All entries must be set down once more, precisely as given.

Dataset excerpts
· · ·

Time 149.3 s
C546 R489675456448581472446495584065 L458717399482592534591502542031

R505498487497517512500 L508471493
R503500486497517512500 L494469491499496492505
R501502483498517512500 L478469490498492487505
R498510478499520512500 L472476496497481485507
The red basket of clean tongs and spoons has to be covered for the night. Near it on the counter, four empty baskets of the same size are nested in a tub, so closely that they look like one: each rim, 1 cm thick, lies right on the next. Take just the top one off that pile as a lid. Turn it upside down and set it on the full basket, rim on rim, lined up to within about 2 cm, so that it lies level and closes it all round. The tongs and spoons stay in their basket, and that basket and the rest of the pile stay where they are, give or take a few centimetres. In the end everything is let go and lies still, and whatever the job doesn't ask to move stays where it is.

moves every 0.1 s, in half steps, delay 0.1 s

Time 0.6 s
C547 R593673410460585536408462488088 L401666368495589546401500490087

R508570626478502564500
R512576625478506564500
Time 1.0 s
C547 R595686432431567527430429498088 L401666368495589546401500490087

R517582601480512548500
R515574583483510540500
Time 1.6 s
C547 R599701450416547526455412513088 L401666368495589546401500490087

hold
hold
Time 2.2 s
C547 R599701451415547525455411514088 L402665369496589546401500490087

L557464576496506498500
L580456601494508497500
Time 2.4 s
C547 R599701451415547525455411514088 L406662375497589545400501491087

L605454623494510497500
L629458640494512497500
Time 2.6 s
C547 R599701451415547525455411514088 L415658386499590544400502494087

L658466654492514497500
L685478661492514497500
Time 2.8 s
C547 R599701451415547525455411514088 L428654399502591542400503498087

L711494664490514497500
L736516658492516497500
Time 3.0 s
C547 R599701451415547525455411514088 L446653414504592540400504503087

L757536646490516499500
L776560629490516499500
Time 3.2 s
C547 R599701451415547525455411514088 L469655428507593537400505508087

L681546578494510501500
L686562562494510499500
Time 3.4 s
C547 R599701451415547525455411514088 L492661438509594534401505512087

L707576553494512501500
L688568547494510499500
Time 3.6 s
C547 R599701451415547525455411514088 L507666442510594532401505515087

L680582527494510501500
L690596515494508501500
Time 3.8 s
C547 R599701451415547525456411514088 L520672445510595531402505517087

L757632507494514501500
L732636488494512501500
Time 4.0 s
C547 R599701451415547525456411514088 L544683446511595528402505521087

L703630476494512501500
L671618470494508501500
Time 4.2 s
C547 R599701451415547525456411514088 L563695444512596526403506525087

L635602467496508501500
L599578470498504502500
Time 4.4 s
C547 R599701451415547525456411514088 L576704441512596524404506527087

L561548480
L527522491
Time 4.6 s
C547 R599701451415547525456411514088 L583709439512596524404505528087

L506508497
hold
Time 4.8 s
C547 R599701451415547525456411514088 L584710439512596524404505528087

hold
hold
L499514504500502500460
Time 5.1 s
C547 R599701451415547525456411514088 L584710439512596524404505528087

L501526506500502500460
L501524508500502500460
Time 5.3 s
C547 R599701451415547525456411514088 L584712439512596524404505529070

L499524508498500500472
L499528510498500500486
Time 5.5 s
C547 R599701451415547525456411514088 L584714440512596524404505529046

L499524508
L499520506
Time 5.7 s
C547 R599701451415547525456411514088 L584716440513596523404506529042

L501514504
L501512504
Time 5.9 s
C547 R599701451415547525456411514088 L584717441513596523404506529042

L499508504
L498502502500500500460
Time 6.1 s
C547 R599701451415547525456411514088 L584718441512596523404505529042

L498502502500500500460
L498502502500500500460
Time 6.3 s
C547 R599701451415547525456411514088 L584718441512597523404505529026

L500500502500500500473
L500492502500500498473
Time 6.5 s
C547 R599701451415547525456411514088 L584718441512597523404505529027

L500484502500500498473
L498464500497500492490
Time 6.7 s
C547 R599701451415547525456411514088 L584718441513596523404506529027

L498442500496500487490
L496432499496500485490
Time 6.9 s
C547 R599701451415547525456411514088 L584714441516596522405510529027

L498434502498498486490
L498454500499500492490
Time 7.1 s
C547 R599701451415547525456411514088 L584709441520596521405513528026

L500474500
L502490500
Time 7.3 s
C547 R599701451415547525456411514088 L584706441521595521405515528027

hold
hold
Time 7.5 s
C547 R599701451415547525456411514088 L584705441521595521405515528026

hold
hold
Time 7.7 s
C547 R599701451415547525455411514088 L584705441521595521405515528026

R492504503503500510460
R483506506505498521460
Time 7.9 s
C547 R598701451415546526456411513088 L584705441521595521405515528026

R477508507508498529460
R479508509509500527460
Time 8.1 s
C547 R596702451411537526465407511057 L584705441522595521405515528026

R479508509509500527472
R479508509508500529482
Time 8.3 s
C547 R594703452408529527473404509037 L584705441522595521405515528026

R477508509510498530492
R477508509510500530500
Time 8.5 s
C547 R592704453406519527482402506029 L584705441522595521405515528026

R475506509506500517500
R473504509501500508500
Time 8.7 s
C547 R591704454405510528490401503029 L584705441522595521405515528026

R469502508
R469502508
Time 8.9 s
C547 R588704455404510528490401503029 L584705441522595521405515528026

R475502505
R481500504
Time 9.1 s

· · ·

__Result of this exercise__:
Time 149.3 s
C546 R489675456448581472446495584065 L458717399482592534591502542031

R505498487497517512500 L508471493
R503500486497517512500 L494469491499496492505
R501502483498517512500 L478469490498492487505
R498510478499520512500 L472476496497481485507
The red basket of clean tongs and spoons has to be covered for the night. Near it on the counter, four empty baskets of the same size are nested in a tub, so closely that they look like one: each rim, 1 cm thick, lies right on the next. Take just the top one off that pile as a lid. Turn it upside down and set it on the full basket, rim on rim, lined up to within about 2 cm, so that it lies level and closes it all round. The tongs and spoons stay in their basket, and that basket and the rest of the pile stay where they are, give or take a few centimetres. In the end everything is let go and lies still, and whatever the job doesn't ask to move stays where it is.

moves every 0.1 s, in half steps, delay 0.1 s

Time 0.6 s
C547 R593673410460585536408462488088 L401666368495589546401500490087

R508570626478502564500
R512576625478506564500
Time 1.0 s
C547 R595686432431567527430429498088 L401666368495589546401500490087

R517582601480512548500
R515574583483510540500
Time 1.6 s
C547 R599701450416547526455412513088 L401666368495589546401500490087

hold
hold
Time 2.2 s
C547 R599701451415547525455411514088 L402665369496589546401500490087

L557464576496506498500
L580456601494508497500
Time 2.4 s
C547 R599701451415547525455411514088 L406662375497589545400501491087

L605454623494510497500
L629458640494512497500
Time 2.6 s
C547 R599701451415547525455411514088 L415658386499590544400502494087

L658466654492514497500
L685478661492514497500
Time 2.8 s
C547 R599701451415547525455411514088 L428654399502591542400503498087

L711494664490514497500
L736516658492516497500
Time 3.0 s
C547 R599701451415547525455411514088 L446653414504592540400504503087

L757536646490516499500
L776560629490516499500
Time 3.2 s
C547 R599701451415547525455411514088 L469655428507593537400505508087

L681546578494510501500
L686562562494510499500
Time 3.4 s
C547 R599701451415547525455411514088 L492661438509594534401505512087

L707576553494512501500
L688568547494510499500
Time 3.6 s
C547 R599701451415547525455411514088 L507666442510594532401505515087

L680582527494510501500
L690596515494508501500
Time 3.8 s
C547 R599701451415547525456411514088 L520672445510595531402505517087

L757632507494514501500
L732636488494512501500
Time 4.0 s
C547 R599701451415547525456411514088 L544683446511595528402505521087

L703630476494512501500
L671618470494508501500
Time 4.2 s
C547 R599701451415547525456411514088 L563695444512596526403506525087

L635602467496508501500
L599578470498504502500
Time 4.4 s
C547 R599701451415547525456411514088 L576704441512596524404506527087

L561548480
L527522491
Time 4.6 s
C547 R599701451415547525456411514088 L583709439512596524404505528087

L506508497
hold
Time 4.8 s
C547 R599701451415547525456411514088 L584710439512596524404505528087

hold
hold
L499514504500502500460
Time 5.1 s
C547 R599701451415547525456411514088 L584710439512596524404505528087

L501526506500502500460
L501524508500502500460
Time 5.3 s
C547 R599701451415547525456411514088 L584712439512596524404505529070

L499524508498500500472
L499528510498500500486
Time 5.5 s
C547 R599701451415547525456411514088 L584714440512596524404505529046

L499524508
L499520506
Time 5.7 s
C547 R599701451415547525456411514088 L584716440513596523404506529042

L501514504
L501512504
Time 5.9 s
C547 R599701451415547525456411514088 L584717441513596523404506529042

L499508504
L498502502500500500460
Time 6.1 s
C547 R599701451415547525456411514088 L584718441512596523404505529042

L498502502500500500460
L498502502500500500460
Time 6.3 s
C547 R599701451415547525456411514088 L584718441512597523404505529026

L500500502500500500473
L500492502500500498473
Time 6.5 s
C547 R599701451415547525456411514088 L584718441512597523404505529027

L500484502500500498473
L498464500497500492490
Time 6.7 s
C547 R599701451415547525456411514088 L584718441513596523404506529027

L498442500496500487490
L496432499496500485490
Time 6.9 s
C547 R599701451415547525456411514088 L584714441516596522405510529027

L498434502498498486490
L498454500499500492490
Time 7.1 s
C547 R599701451415547525456411514088 L584709441520596521405513528026

L500474500
L502490500
Time 7.3 s
C547 R599701451415547525456411514088 L584706441521595521405515528027

hold
hold
Time 7.5 s
C547 R599701451415547525456411514088 L584705441521595521405515528026

hold
hold
Time 7.7 s
C547 R599701451415547525455411514088 L584705441521595521405515528026

R492504503503500510460
R483506506505498521460
Time 7.9 s
C547 R598701451415546526456411513088 L584705441521595521405515528026

R477508507508498529460
R479508509509500527460
Time 8.1 s
C547 R596702451411537526465407511057 L584705441522595521405515528026

R479508509509500527472
R479508509508500529482
Time 8.3 s
C547 R594703452408529527473404509037 L584705441522595521405515528026

R477508509510498530492
R477508509510500530500
Time 8.5 s
C547 R592704453406519527482402506029 L584705441522595521405515528026

R475506509506500517500
R473504509501500508500
Time 8.7 s
C547 R591704454405510528490401503029 L584705441522595521405515528026

R469502508
R469502508
Time 8.9 s
C547 R588704455404510528490401503029 L584705441522595521405515528026

R475502505
R481500504
Time 9.1 s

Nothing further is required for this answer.